We provide a variety of examples for deep learning frameworks including PyTorch and JAX. Additionally, we offer Jupyter notebook tutorials and a selection of third-party examples. Please be aware that these third-party examples might need specific, older versions of dependencies to function properly.

PyTorch

  • Accelerate Hugging Face Llama models with TE
    • Provides code examples and explanations for integrating TE with the LLaMA2 and LLaMA2 models.
  • PyTorch FSDP with FP8
    • Distributed Training: How to set up and run distributed training using PyTorch’s FullyShardedDataParallel (FSDP) strategy.
    • TE Integration: Instructions on integrating TE/FP8 with PyTorch for optimized performance.
    • Checkpointing: Methods for applying activation checkpointing to manage memory usage during training.
  • Attention backends in TE
    • Attention Backends: Describes various attention backends supported by Transformer Engine, including framework-native, fused, and flash-attention backends, and their performance benefits.
    • Flash vs.
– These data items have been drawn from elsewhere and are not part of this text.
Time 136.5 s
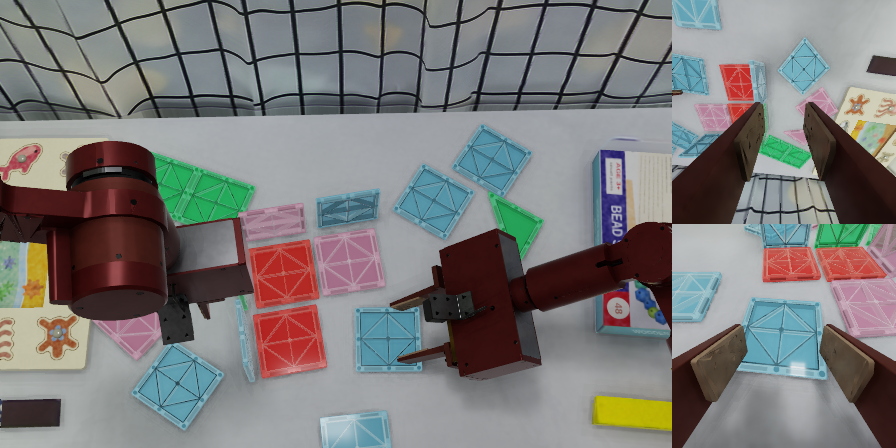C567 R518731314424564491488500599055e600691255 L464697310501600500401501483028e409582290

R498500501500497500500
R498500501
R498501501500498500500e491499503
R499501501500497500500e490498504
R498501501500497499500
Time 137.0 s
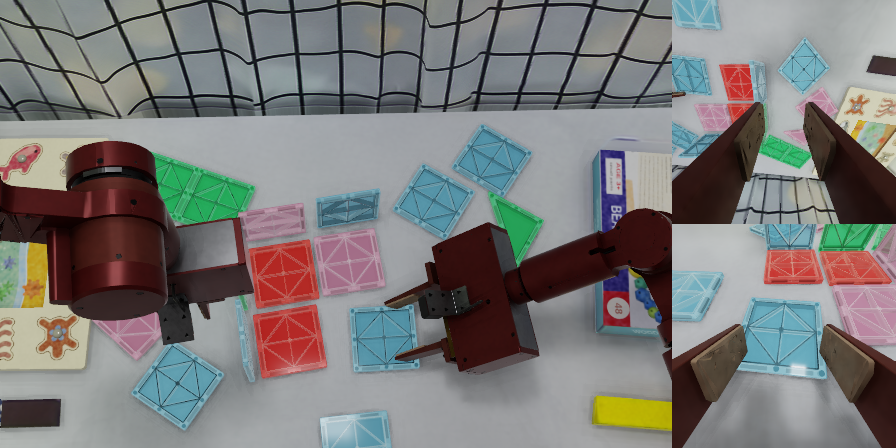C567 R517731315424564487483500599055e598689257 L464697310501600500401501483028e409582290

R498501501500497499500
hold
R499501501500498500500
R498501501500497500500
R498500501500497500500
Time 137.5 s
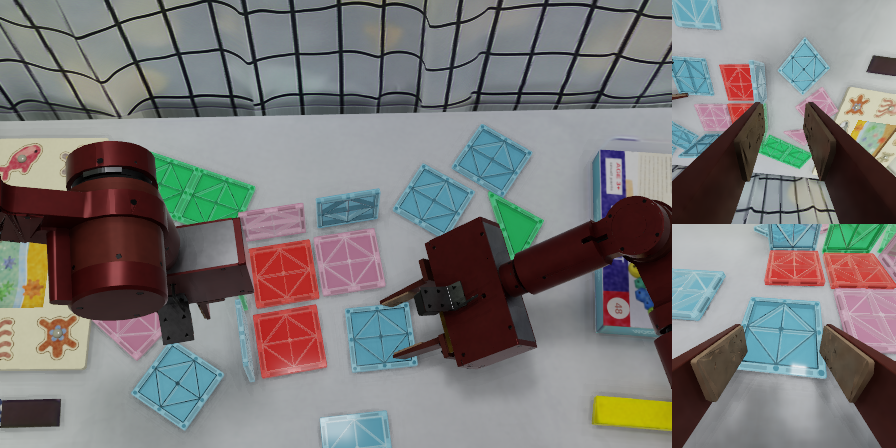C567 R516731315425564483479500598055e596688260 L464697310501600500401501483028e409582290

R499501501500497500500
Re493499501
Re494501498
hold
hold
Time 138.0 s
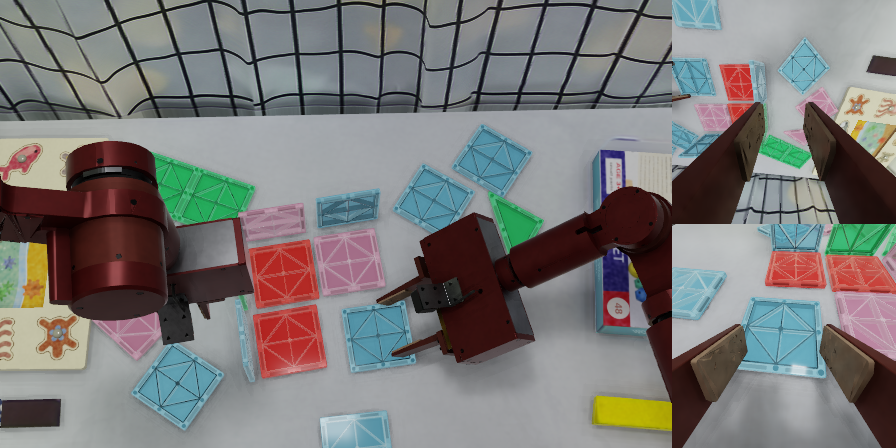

Non-Flash: Compares the flash algorithm with the standard non-flash algorithm, highlighting memory and computational efficiency improvements.
    • Backend Selection: Details the logic for selecting the most appropriate backend based on availability and performance, and provides user control options for backend selection.
  • Overlapping Communication with GEMM
    • Training a TE module with GEMM and communication overlap, including various configurations and command-line arguments for customization.
  • Performance Optimizations
    • Multi-GPU Training: How to use TE with data, tensor, and sequence parallelism.
    • Gradient Accumulation Fusion: Utilizing Tensor Cores to accumulate outputs directly into FP32 for better numerical accuracy.
    • FP8 Weight Caching: Avoiding redundant FP8 casting during multiple gradient accumulation steps to improve efficiency.
  • Introduction to FP8
    • Overview of FP8 datatypes (E4M3, E5M2), mixed precision training, delayed scaling strategies, and code examples for FP8 configuration and usage.
  • Basic MNIST Example

JAX

  • Basic Transformer Encoder Example
    • Single GPU Training: Demonstrates setting up and training a Transformer model using a single GPU.
    • Data Parallelism: Scale training across multiple GPUs using data parallelism.
    • Model Parallelism: Divide a model across multiple GPUs for parallel training.
    • Multiprocessing with Model Parallelism: Multiprocessing for model parallelism, including multi-node support and hardware affinity setup.
  • Basic MNIST Example
  • TE JAX Integration Tutorial
    • Introduction to integrating TE into an existing JAX model framework, building a Transformer Layer, and instructions on integrating TE modules like Linear and LayerNorm.

Third party

  • Hugging Face Accelerate + TE
    • Scripts for training with Accelerate and TE. Supports single GPU, and multi-GPU via DDP, FSDP, and DeepSpeed ZeRO 1-3.